Use cases and scenariosΒΆ

There are several use cases related to Edge NFV. This section will briefly describe them, along with the issues or complexities that they introduce versus a typical data center (DC) deployment.

  1. vE-CPE.

    [vE-CPE] is related to most popular NFV use case where a NFVI compute node is located at customer premises. Typical applications are virtual firewall and virtual router to replace physical equivalents. The service chain can include VNFs hosted in vE-CPE host and/or a centralized data center. Complexities include:

    • This application is very cost-sensitive, so the server will typically be lower performance than in the DC.
    • There may not be layer 2/Ethernet connectivity at the deployment site, so tunneling may be required.
    • There may not be initial connectivity to the node, so some sort of zero-touch protocol may be required.
  2. Stand-alone vE-CPE.

    It is the same as above but all virtual network functions are hosted at the same CPE compute node.

  3. Residential GW.

    Similar to vE-CPE, the major difference is scale. Typical VNFs are “WAN fault monitoring”, “Performance monitoring”. Ratio between deployed vE-CPE and Residential GW might reach 1:100 or even 1:1000, so VNF management overhead must be minimized.
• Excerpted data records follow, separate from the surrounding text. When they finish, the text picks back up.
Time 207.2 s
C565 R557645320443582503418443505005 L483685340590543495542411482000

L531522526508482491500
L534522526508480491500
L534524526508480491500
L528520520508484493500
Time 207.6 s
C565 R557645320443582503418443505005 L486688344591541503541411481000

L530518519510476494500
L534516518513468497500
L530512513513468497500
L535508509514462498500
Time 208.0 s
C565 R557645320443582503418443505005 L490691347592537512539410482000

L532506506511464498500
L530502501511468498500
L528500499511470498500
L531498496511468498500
For instance, self-termination after predefined activity period seems preferable over explicit VNF removing via management system.
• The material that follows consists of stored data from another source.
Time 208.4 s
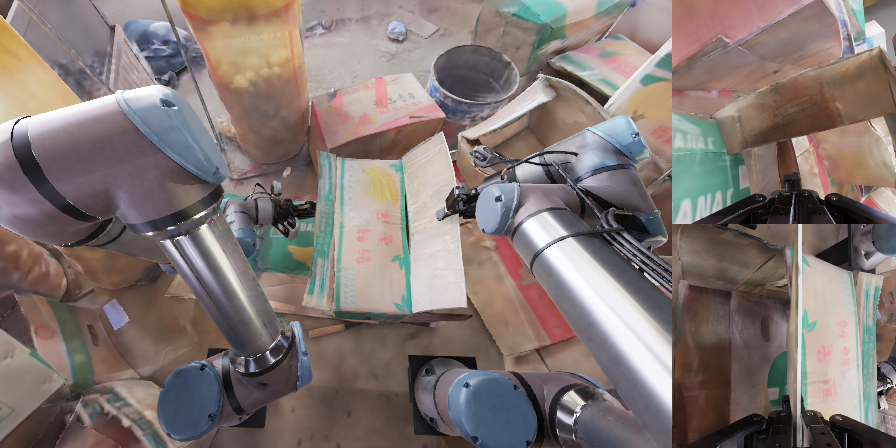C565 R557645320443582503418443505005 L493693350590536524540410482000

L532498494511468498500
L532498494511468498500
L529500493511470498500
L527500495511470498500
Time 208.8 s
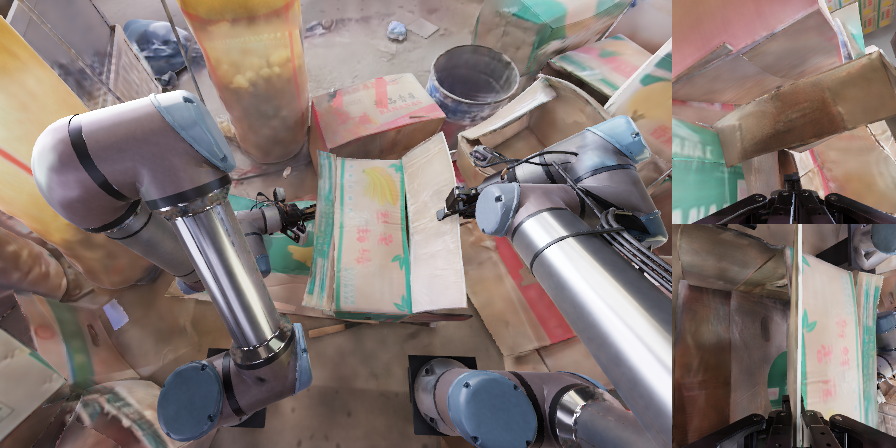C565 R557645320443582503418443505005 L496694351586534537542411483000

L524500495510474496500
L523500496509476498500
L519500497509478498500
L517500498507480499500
  4. Distributed Base station.

    TBD. What is the difference for it?

  5. Network connectivity.

    In most cases CPE is connected to Metro Ethernet [1] .

  6. Micro Data Center

    NFVI resources may be located at the edge of the network for the use cases listed above. Doing so increases the scale of the clouds or locations that must be orchestrated and controlled. If OpenStack is run in a distributed fashion, with a central node controlling distributed NFVI servers, the following issues may be seen:

    • Lack of compatibility between different versions of OpenStack.
    • Scalability of OpenStack.
    • Operation in low speed or lossy networks is complicated by the amount of messaging required.
    • OpenStack numbers VNF ports in a sequential manner, with the sequence serially numbered in the VM/VNF. The difficulty comes when trying to verify that the LAN has been connected to the correct LAN port, the WAN has been connected to the correct WAN port and so on.
    • While OpenStack provides a rich set of APIs, critical support is lacking:
      • No APIs for ssh access to VM/VNFs.
      • No APIs for port mirroring in Neutron.
      • No APIs for OpenStack oversubscription parameter setting
[1]In all above use cases management traffic is coming inband with tenant traffic.